Let K be a monotone metric on ${\mathcal{M}}_n$ with the associated function $f\in OM({\mathbb{R}}^{+})$, the associated Morozowa–Chentsov function g, and the associated measure μ on $[0,1]$. Then the following statements are equivalent:

(i) 

$K_D(I,I)=Tr(D^{-1})$ for any $D\in {\mathcal{D}}_n$.

(ii) 

f is normalized.

(iii) 

$g(x,x)=1/x$ for any $x\in {\mathbb{R}}^{+}$.

(iv) 

μ is a probability measure.

Thus, there is a one-to-one correspondence between normalized monotone metrics, normalized positive operator-monotone functions, and probability Borel measures on $[0,1]$ via the representations (2), (3), and (5).

Proof. 

The content of ([7], Corollary 6) indicates that the assertion (i) is equivalent to (ii). The assertion (ii) is clearly equivalent to (iii). The equivalence between (ii) and (iv) follows from the integral representation (5) in Theorem 2.  □

This corollary asserts that every normalized positive operator-monotone function can be regarded as an average of the special operator-monotone functions $x\mapsto 1{!}_{t}x$ for $t\in [0,1]$.

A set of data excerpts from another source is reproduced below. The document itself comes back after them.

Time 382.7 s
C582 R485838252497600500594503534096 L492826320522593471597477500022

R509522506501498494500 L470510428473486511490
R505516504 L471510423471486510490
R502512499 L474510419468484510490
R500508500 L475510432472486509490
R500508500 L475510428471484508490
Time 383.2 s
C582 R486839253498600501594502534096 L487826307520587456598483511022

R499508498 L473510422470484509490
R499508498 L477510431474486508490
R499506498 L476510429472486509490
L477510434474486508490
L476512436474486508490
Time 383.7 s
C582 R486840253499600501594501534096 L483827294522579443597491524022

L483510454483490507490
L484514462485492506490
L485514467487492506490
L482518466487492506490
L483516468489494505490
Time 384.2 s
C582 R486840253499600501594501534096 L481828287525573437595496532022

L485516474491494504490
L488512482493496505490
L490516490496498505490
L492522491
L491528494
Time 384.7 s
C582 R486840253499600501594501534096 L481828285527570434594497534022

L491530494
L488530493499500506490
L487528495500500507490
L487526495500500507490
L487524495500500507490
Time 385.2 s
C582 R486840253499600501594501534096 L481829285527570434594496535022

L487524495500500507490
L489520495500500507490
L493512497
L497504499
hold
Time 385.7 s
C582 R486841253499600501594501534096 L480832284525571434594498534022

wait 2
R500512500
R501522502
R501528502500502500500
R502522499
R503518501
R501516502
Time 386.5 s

Recall from [21] that if $f\in OM({\mathbb{R}}^{+})$, then the transpose of f, defined by $x\mapsto xf(1/x)$ for any $x>0$, also belongs to $OM({\mathbb{R}}^{+})$. The function f is said to be symmetric if it coincides with its transpose. We say that a Borel measure $\mu$ on $[0,1]$ is symmetric if $\mu \Theta =\mu$ where $\Theta :[0,1]\to [0,1]$, $t\mapsto 1-t$. Recall also from [7] that a monotone metric K is symmetric if $K_D(A,B)=K_D(B^{\ast },A^{\ast })$ for any $D\in {\mathcal{D}}_n$ and $A,B\in {\mathcal{M}}_n$.

The associated measure of transpose of $f\in OM({\mathbb{R}}^{+})$ can be computed as follows.

Proposition 1.

Let $f\in OM({\mathbb{R}}^{+})$ be a function with associated measure μ. Then the associated measure of the transpose of f is given by $\mu \Theta$ where $\Theta :[0,1]\to [0,1]$, $t\mapsto 1-t$.

Proof. 

It follows from the integral representation (5) of f that

$$\begin{array}{c}\hfill xf(\frac{1}{x})=x{\int }_0^{1}1{!}_t\frac{1}{x}d\mu (t)={\int }_0^{1}x{!}_{t}1d\mu (t)={\int }_0^{1}1{!}_{t}xd\mu \Theta (t).\end{array}$$

(6)

By Theorem 2, the transpose of f has $\mu \Theta$ as its associated measure.  □

The next result provides a complete characterization of symmetric monotone metrics.

Theorem 3.

Let K be a monotone metric on ${\mathcal{M}}_n$ with the associated function $f\in OM({\mathbb{R}}^{+})$, the associated Morozowa–Chentsov function g, and the associated measure μ on $[0,1]$. Then the following statements are equivalent:

(i) 

K is symmetric.

(ii) 

f is symmetric.

(iii) 

$g(x,y)=g(y,x)$ for any $x,y\in {\mathbb{R}}^{+}$.

(iv) 

μ is symmetric.

Thus, there is a one-to-one correspondence between symmetric monotone metrics, symmetric positive operator-monotone functions, and symmetric Borel measures on $[0,1]$ via the representation (2) and the integral representation

$$\begin{array}{c}\hfill f(x)=\frac{1}{2}{\int }_0^1\left[(1{!}_{t}x)+(x{!}_{t}1)\right]d\mu (t),x\in {\mathbb{R}}^{+}.\end{array}$$

(7)

Proof. 

The content of ([7], Theorem 7) indicates the equivalence between (i) and (ii). The latter condition is equivalent to (iii). From the formula (6) in Proposition 1 and the uniqueness of the associated measure (Theorem 2), we have that $f(x)=x/f(1/x)$ if and only if $\mu =\mu \Theta$. Thus, the assertions (ii) and (iv) are equivalent. Theorem 1 establishes the correspondence between monotone metrics and operator-monotone functions via (2). From the canonical representation (5) and an observation that

$$\begin{array}{c}\hfill f(x)=\frac{x}{f(1/x)}=\frac{1}{2}\left[f(x)+\frac{x}{f(1/x)}\right],\end{array}$$

we can write the function f in a symmetric form (7), relating f to its associated measure.  □

It follows from Corollaries 2 and 3 that there is a one-to-one correspondence between normalized symmetric positive operator-monotone functions and probability symmetric Borel measures on $[0,1]$ via the integral representation (7).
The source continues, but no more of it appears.